Reputation: 5482
I recently made confirmation rule following rails guides like so:
validates :email, email: true, uniqueness: true, confirmation: true
validates :email_confirmation, presence: true
Everything works cool, but when i'm trying to update an existing record, i'm receiving an error:
irb(main):004:0> User.first.update_attributes!(name: "Some Nameee")
User Load (2.9ms) SELECT "users".* FROM "users" ORDER BY "users"."id" ASC LIMIT ? [["LIMIT", 1]]
(0.4ms) begin transaction
User Exists (0.8ms) SELECT 1 AS one FROM "users" WHERE "users"."email" = ? AND ("users"."id" != ?) LIMIT ? [["email", "[email protected]"], ["id", 1], ["LIMIT", 1]]

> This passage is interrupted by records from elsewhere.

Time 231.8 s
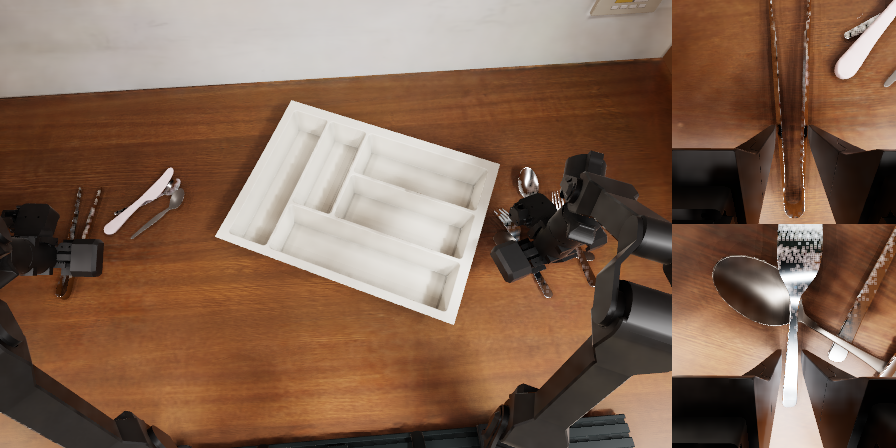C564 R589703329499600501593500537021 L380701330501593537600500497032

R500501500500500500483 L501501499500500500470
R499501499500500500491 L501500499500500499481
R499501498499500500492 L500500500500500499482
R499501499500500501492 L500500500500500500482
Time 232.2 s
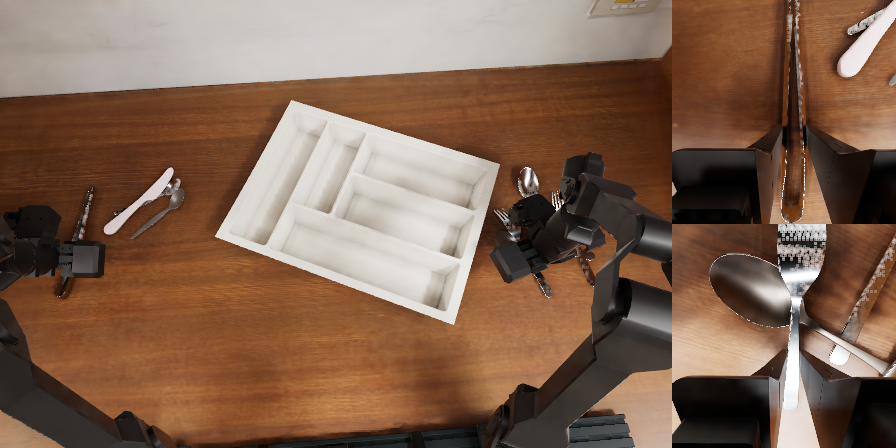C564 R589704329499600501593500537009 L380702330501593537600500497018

(0.3ms) rollback transaction
ActiveRecord::RecordInvalid: Validation failed: Email confirmation can't be blank
from (irb):4
And it's pretty obvious, because i have presence: true
on :email_confirmation
field. If i'll remove it, you can skip that fild and just don't pass it.
So, what should i do? Just remove :presence
validation?
Upvotes: 1
Views: 114
Reputation: 1492
Why not a conditional validation that checks if email has changed? http://guides.rubyonrails.org/active_record_validations.html#using-a-symbol-with-if-and-unless
validates :email_confirmation, presence: true, if: :email_changed?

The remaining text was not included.